More than 200 English “indignants”, determined to pursue their global campaign against corporate greed, remained outside St. Paul’s Cathedral near the heart of London’s financial district after a second night of camping.

“Capitalism is crisis” proclaimed a banner hanging at the forefront of the camp: about a hundred tents erected in front of the cathedral near the financial district, considered the symbol of British finance. Sitting in front of their tents or on the steps of the cathedral, the protesters, chatting and sipping tea, attracted curious looks from passers-by and business men on their way to work.
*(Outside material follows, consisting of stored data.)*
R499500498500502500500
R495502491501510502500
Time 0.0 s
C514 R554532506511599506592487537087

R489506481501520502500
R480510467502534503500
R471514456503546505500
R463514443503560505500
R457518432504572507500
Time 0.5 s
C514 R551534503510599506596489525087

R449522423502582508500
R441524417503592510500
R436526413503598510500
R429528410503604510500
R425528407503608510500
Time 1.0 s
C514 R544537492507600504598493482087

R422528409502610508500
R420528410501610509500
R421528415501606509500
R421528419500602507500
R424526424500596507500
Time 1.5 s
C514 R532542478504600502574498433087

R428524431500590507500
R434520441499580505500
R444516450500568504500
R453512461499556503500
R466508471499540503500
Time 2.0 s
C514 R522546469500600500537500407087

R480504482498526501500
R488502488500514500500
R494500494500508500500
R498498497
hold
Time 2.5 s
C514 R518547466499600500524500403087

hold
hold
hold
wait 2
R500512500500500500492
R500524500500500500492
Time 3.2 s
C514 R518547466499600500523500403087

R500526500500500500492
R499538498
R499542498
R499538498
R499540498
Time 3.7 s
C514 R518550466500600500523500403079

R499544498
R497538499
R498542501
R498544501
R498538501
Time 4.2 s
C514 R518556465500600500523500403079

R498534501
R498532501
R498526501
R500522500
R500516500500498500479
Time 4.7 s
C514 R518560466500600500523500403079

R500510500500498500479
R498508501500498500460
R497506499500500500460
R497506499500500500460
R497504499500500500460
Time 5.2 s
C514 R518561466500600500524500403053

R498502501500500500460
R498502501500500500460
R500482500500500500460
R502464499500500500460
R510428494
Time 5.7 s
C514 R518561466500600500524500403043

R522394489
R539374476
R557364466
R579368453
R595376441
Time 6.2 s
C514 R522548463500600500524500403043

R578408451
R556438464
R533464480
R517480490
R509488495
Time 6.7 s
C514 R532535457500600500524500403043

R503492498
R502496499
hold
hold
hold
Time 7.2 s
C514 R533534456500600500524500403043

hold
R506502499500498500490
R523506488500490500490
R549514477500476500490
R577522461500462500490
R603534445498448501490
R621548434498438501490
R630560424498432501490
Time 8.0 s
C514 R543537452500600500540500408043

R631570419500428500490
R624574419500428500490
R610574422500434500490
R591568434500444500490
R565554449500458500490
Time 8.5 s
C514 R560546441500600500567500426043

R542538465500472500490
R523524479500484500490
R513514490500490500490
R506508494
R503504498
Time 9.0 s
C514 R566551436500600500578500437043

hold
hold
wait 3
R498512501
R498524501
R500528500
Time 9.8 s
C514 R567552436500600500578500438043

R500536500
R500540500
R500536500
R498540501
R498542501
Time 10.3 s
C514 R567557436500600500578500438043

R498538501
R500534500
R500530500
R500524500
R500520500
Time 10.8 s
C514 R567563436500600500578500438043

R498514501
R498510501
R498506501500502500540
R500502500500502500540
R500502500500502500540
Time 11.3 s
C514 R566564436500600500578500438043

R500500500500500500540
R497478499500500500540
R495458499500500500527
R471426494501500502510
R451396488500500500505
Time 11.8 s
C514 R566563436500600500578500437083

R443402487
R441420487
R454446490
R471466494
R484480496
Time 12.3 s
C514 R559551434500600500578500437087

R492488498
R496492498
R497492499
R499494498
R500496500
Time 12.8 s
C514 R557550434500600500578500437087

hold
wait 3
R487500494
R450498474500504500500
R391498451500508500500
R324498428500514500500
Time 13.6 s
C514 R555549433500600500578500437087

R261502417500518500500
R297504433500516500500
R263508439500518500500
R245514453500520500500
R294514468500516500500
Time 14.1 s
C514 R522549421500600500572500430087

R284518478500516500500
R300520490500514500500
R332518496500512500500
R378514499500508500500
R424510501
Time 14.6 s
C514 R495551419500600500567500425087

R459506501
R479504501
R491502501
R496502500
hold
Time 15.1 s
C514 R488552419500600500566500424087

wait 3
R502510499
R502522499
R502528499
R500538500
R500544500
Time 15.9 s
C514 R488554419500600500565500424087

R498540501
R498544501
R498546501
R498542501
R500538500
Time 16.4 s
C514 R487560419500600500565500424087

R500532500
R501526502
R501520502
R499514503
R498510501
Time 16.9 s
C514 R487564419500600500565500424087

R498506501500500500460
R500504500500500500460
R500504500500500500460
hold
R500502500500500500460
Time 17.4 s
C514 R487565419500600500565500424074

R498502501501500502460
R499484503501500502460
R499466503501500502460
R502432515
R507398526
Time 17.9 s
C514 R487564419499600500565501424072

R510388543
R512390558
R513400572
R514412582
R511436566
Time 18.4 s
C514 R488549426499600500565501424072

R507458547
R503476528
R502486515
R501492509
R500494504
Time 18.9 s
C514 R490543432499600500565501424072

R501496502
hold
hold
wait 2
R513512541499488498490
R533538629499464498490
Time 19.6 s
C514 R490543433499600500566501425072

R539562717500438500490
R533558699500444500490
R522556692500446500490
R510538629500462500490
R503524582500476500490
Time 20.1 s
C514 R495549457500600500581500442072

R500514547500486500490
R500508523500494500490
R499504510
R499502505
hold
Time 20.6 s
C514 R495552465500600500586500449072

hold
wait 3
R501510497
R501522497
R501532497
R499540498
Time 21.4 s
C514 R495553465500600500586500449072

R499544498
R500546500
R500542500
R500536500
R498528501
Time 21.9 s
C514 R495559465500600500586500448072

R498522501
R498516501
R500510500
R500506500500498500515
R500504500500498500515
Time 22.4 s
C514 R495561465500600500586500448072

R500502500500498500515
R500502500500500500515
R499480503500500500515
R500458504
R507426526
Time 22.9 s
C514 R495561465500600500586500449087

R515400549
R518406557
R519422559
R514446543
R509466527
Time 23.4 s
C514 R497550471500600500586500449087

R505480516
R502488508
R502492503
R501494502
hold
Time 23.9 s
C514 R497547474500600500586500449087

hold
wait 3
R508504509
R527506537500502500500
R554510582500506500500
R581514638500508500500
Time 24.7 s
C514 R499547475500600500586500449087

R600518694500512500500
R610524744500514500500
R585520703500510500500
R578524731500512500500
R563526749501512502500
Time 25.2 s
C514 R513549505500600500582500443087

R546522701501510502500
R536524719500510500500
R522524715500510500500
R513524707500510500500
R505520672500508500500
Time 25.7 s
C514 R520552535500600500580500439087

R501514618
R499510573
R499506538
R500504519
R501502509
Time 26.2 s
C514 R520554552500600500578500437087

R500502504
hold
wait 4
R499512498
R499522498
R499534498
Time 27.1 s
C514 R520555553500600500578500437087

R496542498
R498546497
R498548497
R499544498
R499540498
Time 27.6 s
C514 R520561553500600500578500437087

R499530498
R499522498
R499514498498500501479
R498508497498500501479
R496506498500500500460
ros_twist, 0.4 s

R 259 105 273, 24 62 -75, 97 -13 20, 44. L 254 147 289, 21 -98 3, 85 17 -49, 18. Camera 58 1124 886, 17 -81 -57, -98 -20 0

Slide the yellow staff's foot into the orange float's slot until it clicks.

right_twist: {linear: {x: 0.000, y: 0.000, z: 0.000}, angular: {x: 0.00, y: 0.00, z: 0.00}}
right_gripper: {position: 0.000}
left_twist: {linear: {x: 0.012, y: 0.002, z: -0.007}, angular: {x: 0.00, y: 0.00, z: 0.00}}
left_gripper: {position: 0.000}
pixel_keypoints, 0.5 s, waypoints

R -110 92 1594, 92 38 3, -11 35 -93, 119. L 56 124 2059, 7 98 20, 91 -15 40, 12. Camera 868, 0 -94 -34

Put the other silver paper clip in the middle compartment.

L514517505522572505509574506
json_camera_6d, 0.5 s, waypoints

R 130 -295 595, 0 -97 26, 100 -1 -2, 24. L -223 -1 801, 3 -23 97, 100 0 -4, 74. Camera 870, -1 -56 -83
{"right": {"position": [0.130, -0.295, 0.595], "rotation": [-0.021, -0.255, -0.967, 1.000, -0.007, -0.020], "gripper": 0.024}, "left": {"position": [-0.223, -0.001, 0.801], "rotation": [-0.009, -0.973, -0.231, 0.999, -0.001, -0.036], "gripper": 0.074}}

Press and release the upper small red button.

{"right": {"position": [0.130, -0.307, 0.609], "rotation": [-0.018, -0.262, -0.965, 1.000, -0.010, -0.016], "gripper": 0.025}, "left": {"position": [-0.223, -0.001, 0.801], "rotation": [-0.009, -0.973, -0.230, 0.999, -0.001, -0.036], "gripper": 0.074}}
“We will stay as long as it takes,” assured Danielle Allen, a 25-year-old unemployed teacher, who joined the camp with some friends. “Even though we live in a democracy, most people feel they aren’t being heard,” she explained. “We are trying to raise awareness and to show everyone how corrupt the banking system is.”

On Saturday, a group named Occupy LSX called the first people’s assembly in London, which was attended by 3,000 people according to British press. Justin is protesting “against austerity measures which will only deepen recession.” “Banks got millions and they are rewarding themselves bonuses, but giving nothing back,” he says indignantly. Like Justin, students Mark and Sean want “more regulation and a rebalancing of the system in favour of ordinary people.”

For many of the protesters, the Wall Street occupation was the trigger. “I couldn’t wait for something to happen in London,” says Frank Mills, a 21-year-old teacher. Merry O’Neill, a Franco-Irish 18-year-old, believes that “people everywhere need to stand up. We live in supposed democracies, which in reality are not democratic.” “To be honest, I don’t know if it will last the week because many of us work and we all need to eat,” she admits. But she hopes that “a nucleus will stay through the week and that greater numbers will join at the weekend.”

Between 150 and 200 “indignants” remained in a happy make-shift village outside the European Central Bank in Frankfurt at midday on Monday. The German “indignants” set up camp after a protest on Saturday which gathered together more than 5,000 protesters. The number of tents has since risen and now there are more than fifty on the grassy square outside the ECB, on which stands the famous blue and yellow sculpture of the Euro sign. The mostly young Frankfurt protesters hold regular general assemblies, prepare pamphlets and organise the management of the camp, collecting provisions and wood for heating and cooking.